The group said the move will enable the group to focus more on the retained national titles including The Daily and Sunday Mirrors and The People and regional titles including the Liverpool Echo, the Western Mail in Cardiff and the Journal in Newcastle.
The review referred to a rationalisation of its portfolio of titles and the development of the new "technology-enabled operating model" while growing advertising. By 2008 it intends to make savings of £20 million.
A full break-up of the national and regional titles, the company concluded, would have "adversely impacted shareholder value."
Commenting on the results of the comprehensive review chief executive Sly Bailey said: "It has taken a great deal of hard work by everyone involved but I am very pleased we can now present a strategic plan for Trinity Mirror that, once delivered, will make us one of the most efficient and modern media groups in Europe.

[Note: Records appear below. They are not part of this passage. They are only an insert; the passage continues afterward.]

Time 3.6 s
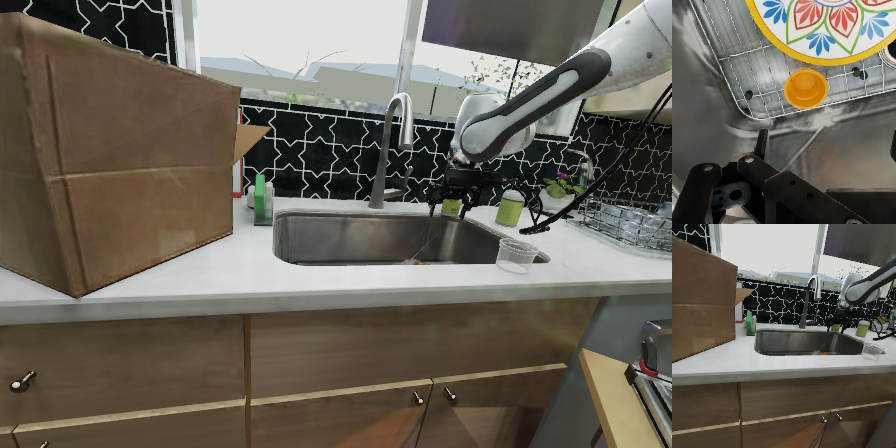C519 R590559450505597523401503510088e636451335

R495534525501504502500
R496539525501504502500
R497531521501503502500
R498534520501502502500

"The proposed disposals will enable us to concentrate on the heart of the group and adopt a new, technology-led operating model that will ensure we serve our advertisers and readers better from a significantly lower cost base. The new integrated model will allow Trinity Mirror plc to develop as a multi-platform media business and capitalise on the enormous strengths we have in our core markets. Now this review has been completed we can move forward swiftly and turn our vision into a reality."
Trinity has acquired five digital businesses since 2003 and launched more than 300 products and services and operating costs have been reduced by over £60million per annum while digital revenues have seen a £30million lift.
The best opportunity for growth is said to be within the group's retained regional businesses and digital assets.
Trinity's board has appointed Rothschild to advise on the company's disposals which are expected to be completed by the second and third quarters of 2007.
There will be more print and online integration to improve cross advertising opportunities and "serve our markets at a lower cost".
The review concluded that investment in technology would help the regional titles to drive revenues but at the same time editorial will be streamlined to "allow more extensive and efficient multimedia publishing."
National titles will have new look websites with a focus upon news, sport and show business with an increase in audio visual and user generated content.
• Trinity also reported a trading update revealing the company is continuing to face difficult market conditions.
Group advertising revenue for the last five months fell by 8.4 per cent year-on-year which was comparatively better than the9.6 per cent drop over the year.
Circulation revenue fell by 0.5 per cent over five months Trinity said it expected to see market conditions to stabaliser in 2007.